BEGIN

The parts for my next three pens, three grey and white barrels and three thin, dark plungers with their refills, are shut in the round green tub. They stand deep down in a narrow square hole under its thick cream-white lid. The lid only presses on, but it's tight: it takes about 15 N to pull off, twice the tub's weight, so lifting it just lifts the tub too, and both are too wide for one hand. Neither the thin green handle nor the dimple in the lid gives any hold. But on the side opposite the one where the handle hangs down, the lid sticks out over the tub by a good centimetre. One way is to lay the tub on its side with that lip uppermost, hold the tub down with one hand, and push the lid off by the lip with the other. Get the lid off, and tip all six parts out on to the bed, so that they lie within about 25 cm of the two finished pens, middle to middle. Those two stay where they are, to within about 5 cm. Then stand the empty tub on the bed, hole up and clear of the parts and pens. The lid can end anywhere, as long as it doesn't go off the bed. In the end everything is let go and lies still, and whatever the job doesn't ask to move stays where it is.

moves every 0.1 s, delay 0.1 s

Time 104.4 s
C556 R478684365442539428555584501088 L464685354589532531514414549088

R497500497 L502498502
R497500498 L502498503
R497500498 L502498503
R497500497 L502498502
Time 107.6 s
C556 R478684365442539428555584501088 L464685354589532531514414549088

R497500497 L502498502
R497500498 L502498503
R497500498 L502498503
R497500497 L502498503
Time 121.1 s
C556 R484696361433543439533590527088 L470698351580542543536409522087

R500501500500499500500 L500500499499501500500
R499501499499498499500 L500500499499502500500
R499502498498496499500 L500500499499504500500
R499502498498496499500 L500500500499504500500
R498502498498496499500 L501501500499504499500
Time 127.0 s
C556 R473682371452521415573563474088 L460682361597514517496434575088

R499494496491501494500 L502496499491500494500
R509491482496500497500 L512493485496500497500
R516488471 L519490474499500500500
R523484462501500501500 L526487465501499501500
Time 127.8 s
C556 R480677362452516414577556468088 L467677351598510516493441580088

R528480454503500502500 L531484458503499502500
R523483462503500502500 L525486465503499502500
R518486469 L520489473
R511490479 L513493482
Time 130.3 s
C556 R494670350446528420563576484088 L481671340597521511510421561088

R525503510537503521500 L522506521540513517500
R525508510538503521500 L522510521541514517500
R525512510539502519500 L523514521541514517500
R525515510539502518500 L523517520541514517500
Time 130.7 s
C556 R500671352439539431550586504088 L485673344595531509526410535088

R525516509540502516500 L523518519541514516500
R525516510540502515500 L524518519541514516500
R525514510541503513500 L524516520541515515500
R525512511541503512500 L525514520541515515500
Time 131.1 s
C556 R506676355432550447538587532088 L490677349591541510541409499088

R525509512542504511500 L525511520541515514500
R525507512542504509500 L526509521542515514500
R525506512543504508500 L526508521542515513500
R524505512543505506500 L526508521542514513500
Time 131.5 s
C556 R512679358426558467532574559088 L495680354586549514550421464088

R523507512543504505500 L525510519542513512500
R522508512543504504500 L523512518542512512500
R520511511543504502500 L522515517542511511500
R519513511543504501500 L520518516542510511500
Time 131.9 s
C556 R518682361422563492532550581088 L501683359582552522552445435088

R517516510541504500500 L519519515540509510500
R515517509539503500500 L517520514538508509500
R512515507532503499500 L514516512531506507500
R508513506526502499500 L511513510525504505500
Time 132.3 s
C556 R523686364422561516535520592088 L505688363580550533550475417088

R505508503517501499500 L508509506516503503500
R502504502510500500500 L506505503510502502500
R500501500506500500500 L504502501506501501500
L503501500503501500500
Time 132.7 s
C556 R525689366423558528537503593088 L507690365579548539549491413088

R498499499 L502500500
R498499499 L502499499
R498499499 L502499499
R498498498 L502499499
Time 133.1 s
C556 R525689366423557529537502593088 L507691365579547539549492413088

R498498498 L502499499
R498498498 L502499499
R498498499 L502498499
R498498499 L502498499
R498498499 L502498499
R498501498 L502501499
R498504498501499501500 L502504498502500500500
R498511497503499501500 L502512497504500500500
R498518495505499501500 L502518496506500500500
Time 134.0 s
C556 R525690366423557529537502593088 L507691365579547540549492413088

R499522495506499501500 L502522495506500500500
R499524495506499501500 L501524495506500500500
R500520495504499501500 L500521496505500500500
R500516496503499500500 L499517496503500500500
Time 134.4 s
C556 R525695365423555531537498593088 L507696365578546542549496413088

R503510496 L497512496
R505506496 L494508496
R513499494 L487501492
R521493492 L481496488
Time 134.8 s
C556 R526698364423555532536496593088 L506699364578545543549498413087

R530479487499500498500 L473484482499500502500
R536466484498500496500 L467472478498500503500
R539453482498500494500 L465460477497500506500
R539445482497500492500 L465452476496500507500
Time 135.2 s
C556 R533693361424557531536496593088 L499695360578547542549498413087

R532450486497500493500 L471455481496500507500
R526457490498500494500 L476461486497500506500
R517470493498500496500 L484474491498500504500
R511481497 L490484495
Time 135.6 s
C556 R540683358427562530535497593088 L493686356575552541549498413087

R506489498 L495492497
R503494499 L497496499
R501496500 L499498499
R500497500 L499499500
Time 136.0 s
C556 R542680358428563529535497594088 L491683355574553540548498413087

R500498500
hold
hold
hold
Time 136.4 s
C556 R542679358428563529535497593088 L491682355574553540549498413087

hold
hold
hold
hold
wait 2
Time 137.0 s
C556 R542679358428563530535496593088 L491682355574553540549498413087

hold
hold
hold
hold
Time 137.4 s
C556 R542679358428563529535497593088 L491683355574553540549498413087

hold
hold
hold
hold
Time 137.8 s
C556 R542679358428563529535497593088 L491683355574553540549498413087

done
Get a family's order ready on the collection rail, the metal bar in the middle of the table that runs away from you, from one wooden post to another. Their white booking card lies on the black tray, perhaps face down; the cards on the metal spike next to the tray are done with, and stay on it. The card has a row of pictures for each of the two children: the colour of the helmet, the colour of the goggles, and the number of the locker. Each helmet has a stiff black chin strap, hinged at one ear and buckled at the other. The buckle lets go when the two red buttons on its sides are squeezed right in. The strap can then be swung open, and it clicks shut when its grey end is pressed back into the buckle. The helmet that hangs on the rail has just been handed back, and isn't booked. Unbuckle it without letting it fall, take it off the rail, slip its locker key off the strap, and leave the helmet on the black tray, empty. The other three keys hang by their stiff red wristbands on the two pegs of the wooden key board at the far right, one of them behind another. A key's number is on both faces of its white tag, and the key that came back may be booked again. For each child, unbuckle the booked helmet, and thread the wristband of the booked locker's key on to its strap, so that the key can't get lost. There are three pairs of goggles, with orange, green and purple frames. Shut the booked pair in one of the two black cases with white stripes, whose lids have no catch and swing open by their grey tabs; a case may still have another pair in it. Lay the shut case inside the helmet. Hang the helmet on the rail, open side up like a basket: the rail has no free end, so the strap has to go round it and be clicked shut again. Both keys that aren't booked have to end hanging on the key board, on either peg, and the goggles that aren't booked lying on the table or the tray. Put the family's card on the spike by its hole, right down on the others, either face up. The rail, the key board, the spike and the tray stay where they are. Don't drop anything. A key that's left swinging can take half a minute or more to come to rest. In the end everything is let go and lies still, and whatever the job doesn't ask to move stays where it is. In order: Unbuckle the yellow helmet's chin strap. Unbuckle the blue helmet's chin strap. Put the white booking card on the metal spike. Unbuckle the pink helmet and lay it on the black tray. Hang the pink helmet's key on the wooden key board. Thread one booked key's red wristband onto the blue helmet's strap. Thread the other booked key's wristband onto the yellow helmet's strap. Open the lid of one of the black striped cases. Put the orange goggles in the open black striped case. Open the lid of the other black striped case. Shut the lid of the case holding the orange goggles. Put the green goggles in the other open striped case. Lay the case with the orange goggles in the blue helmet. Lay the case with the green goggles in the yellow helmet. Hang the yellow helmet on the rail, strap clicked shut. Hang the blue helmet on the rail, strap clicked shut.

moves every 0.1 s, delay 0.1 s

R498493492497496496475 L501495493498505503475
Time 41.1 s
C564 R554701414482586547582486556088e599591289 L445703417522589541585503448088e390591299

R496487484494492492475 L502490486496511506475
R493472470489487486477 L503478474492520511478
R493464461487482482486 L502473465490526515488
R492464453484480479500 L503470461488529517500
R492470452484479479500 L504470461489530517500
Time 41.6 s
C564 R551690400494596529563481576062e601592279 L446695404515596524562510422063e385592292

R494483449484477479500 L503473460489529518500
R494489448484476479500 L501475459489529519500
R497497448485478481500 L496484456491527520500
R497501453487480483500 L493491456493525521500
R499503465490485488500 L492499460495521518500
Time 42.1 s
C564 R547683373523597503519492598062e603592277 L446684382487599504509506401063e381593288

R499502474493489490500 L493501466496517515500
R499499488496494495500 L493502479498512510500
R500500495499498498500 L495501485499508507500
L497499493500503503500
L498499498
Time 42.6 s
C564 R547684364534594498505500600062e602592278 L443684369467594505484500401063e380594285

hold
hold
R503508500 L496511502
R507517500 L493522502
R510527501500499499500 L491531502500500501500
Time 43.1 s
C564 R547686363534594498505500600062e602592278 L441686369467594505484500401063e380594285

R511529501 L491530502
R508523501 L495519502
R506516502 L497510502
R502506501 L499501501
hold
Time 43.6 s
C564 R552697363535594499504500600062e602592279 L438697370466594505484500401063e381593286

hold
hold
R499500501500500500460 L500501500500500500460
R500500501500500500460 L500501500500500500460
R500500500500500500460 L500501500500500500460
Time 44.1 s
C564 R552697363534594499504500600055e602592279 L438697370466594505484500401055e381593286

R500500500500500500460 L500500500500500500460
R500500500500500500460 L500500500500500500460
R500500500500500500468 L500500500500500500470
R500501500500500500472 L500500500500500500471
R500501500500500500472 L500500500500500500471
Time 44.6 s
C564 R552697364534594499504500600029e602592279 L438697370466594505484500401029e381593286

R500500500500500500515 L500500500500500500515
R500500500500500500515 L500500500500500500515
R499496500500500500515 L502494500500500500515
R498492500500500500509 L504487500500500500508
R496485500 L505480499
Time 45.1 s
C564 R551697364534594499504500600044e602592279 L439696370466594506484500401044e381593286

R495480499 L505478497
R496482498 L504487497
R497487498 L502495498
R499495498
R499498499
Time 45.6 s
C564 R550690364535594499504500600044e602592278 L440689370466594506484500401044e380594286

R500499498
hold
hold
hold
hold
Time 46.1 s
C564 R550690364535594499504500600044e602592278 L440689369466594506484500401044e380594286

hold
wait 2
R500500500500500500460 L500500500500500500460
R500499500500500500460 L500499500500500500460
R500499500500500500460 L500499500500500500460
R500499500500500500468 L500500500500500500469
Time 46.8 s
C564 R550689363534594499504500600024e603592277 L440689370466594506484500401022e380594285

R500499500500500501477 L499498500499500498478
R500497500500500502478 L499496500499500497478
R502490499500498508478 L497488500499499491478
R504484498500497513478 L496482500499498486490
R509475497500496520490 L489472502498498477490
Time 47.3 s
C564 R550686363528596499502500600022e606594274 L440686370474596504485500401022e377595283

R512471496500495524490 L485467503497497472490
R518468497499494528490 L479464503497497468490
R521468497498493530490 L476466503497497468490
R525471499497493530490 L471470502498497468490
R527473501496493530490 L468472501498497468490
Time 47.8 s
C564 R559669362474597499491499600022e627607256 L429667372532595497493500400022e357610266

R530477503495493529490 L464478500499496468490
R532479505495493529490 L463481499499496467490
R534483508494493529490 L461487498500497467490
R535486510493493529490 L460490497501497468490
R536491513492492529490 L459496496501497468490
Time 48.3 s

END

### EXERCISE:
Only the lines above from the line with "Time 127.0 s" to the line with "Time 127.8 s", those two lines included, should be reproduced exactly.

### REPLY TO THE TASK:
Time 127.0 s
C556 R473682371452521415573563474088 L460682361597514517496434575088

R499494496491501494500 L502496499491500494500
R509491482496500497500 L512493485496500497500
R516488471 L519490474499500500500
R523484462501500501500 L526487465501499501500
Time 127.8 s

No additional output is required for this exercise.